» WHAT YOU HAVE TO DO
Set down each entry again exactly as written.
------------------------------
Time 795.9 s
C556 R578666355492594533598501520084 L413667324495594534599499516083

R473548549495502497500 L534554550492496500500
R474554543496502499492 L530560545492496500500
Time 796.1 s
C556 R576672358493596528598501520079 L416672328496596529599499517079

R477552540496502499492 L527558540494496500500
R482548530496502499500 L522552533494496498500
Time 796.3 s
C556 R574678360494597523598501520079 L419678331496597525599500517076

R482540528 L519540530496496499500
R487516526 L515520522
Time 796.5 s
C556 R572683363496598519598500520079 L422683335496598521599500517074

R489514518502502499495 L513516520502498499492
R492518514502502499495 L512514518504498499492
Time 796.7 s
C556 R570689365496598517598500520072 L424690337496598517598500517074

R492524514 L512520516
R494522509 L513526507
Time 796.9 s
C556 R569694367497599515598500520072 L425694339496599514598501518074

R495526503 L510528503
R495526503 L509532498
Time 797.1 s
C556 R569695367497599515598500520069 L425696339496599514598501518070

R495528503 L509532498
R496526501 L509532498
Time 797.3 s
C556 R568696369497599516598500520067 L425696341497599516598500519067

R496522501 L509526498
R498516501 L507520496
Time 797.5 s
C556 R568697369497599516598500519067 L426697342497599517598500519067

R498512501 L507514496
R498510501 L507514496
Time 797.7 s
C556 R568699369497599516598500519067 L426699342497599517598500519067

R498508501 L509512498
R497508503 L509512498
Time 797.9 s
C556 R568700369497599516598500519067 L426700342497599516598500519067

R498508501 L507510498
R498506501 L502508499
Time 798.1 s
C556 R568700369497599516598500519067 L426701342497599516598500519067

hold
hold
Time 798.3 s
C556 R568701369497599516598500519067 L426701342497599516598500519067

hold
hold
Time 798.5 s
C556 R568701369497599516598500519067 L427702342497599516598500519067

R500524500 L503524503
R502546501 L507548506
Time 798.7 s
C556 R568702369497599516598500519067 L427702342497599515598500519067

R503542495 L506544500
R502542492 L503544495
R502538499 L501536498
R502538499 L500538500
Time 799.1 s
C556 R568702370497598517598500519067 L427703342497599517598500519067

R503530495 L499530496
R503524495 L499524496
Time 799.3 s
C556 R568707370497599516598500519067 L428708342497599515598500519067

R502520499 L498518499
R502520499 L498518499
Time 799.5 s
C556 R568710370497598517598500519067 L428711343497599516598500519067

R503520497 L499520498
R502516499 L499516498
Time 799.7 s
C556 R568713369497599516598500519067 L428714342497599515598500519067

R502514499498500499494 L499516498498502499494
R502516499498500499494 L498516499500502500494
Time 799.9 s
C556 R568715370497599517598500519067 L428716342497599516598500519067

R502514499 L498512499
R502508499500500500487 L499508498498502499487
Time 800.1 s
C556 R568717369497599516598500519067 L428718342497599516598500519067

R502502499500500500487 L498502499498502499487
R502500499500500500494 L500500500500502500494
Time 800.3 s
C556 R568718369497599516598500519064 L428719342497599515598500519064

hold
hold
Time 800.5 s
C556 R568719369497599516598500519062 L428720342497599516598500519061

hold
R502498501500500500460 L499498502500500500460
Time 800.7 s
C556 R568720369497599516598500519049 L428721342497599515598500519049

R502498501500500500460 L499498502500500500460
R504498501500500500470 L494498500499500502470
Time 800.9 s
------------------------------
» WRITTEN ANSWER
Time 795.9 s
C556 R578666355492594533598501520084 L413667324495594534599499516083

R473548549495502497500 L534554550492496500500
R474554543496502499492 L530560545492496500500
Time 796.1 s
C556 R576672358493596528598501520079 L416672328496596529599499517079

R477552540496502499492 L527558540494496500500
R482548530496502499500 L522552533494496498500
Time 796.3 s
C556 R574678360494597523598501520079 L419678331496597525599500517076

R482540528 L519540530496496499500
R487516526 L515520522
Time 796.5 s
C556 R572683363496598519598500520079 L422683335496598521599500517074

R489514518502502499495 L513516520502498499492
R492518514502502499495 L512514518504498499492
Time 796.7 s
C556 R570689365496598517598500520072 L424690337496598517598500517074

R492524514 L512520516
R494522509 L513526507
Time 796.9 s
C556 R569694367497599515598500520072 L425694339496599514598501518074

R495526503 L510528503
R495526503 L509532498
Time 797.1 s
C556 R569695367497599515598500520069 L425696339496599514598501518070

R495528503 L509532498
R496526501 L509532498
Time 797.3 s
C556 R568696369497599516598500520067 L425696341497599516598500519067

R496522501 L509526498
R498516501 L507520496
Time 797.5 s
C556 R568697369497599516598500519067 L426697342497599517598500519067

R498512501 L507514496
R498510501 L507514496
Time 797.7 s
C556 R568699369497599516598500519067 L426699342497599517598500519067

R498508501 L509512498
R497508503 L509512498
Time 797.9 s
C556 R568700369497599516598500519067 L426700342497599516598500519067

R498508501 L507510498
R498506501 L502508499
Time 798.1 s
C556 R568700369497599516598500519067 L426701342497599516598500519067

hold
hold
Time 798.3 s
C556 R568701369497599516598500519067 L426701342497599516598500519067

hold
hold
Time 798.5 s
C556 R568701369497599516598500519067 L427702342497599516598500519067

R500524500 L503524503
R502546501 L507548506
Time 798.7 s
C556 R568702369497599516598500519067 L427702342497599515598500519067

R503542495 L506544500
R502542492 L503544495
R502538499 L501536498
R502538499 L500538500
Time 799.1 s
C556 R568702370497598517598500519067 L427703342497599517598500519067

R503530495 L499530496
R503524495 L499524496
Time 799.3 s
C556 R568707370497599516598500519067 L428708342497599515598500519067

R502520499 L498518499
R502520499 L498518499
Time 799.5 s
C556 R568710370497598517598500519067 L428711343497599516598500519067

R503520497 L499520498
R502516499 L499516498
Time 799.7 s
C556 R568713369497599516598500519067 L428714342497599515598500519067

R502514499498500499494 L499516498498502499494
R502516499498500499494 L498516499500502500494
Time 799.9 s
C556 R568715370497599517598500519067 L428716342497599516598500519067

R502514499 L498512499
R502508499500500500487 L499508498498502499487
Time 800.1 s
C556 R568717369497599516598500519067 L428718342497599516598500519067

R502502499500500500487 L498502499498502499487
R502500499500500500494 L500500500500502500494
Time 800.3 s
C556 R568718369497599516598500519064 L428719342497599515598500519064

hold
hold
Time 800.5 s
C556 R568719369497599516598500519062 L428720342497599516598500519061

hold
R502498501500500500460 L499498502500500500460
Time 800.7 s
C556 R568720369497599516598500519049 L428721342497599515598500519049

R502498501500500500460 L499498502500500500460
R504498501500500500470 L494498500499500502470
Time 800.9 s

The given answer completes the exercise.